Although Axelrod said he doesn’t know what Waters’ next step is, he said Waters will fight to clear his name.
“He had the most sterling of reputations and he wants it back,” Axelrod said. “He cannot let his beloved alma mater take away his good name.”
Waters made his first public statement following his termination on his Facebook page Monday, saying the recent events have been the most difficult in his life and have put tremendous stress on his family.
“It’s through your prayers and well wishes that we are sustained and strengthened,” Waters said.
Many opposed to OSU’s decision have taken to social media to create support pages for Waters.
As of Wednesday morning, more than $13,000 had been donated to Waters and his family through an online fundraising campaign. In addition, an online petition calling for Waters to get his job back had received more than 8,000 signatures as of Wednesday evening.
Waters was publicly discussing the band’s plans for the upcoming year as recently as two weeks ago. At a panel discussion about the band’s elaborate shows at the Columbus Metropolitan Club, he said the band will perform a “Wizard of Oz”-themed halftime show sometime this fall, The Columbus Dispatch reported.
Lewis did not immediately respond to an email Wednesday asking about changes in the band’s schedule given Waters’ termination.
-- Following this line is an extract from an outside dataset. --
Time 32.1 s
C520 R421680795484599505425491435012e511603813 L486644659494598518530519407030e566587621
The marching band is still making appearances, however, including a performance Friday night with the Columbus Symphony Orchestra at Picnic with the Pops. OSU concert band director Russel Mikkelson and Columbus Symphony resident director Albert-George Schram conducted the band in Waters’ place.
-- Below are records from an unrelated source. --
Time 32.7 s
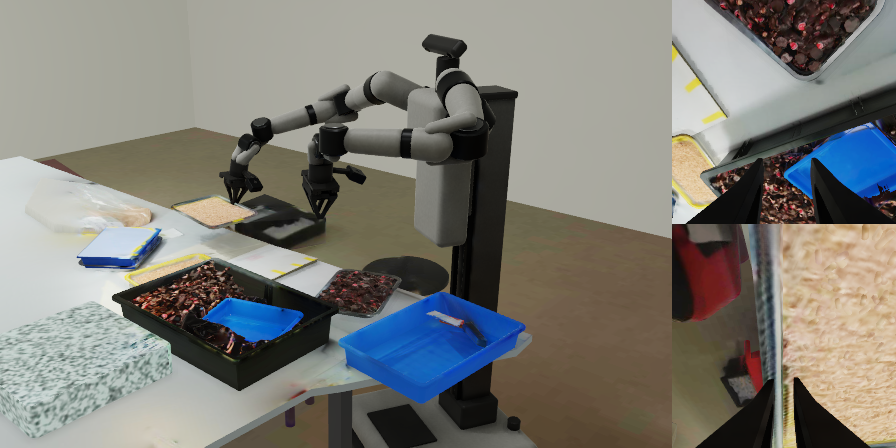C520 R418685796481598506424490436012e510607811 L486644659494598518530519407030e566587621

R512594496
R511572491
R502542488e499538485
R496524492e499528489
During Waters’ time as director, the band started using Apple iPads to help design and learn halftime performances. Some of these shows, including a Michael Jackson tribute show where the band formed legs that moonwalked across the field, went viral on social media.
Apple featured the marching band on an iPad Air television commercial that debuted in January. The company did not immediately return a call Tuesday inquiring about its relationship with the band given Waters’ termination.
OSU said in a statement last week it is in the process of finding an interim band director and ultimately a permanent one.
Lewis did not respond to repeated emails regarding the search, including how soon an interim director will be named and how much the process of finding a new director will cost.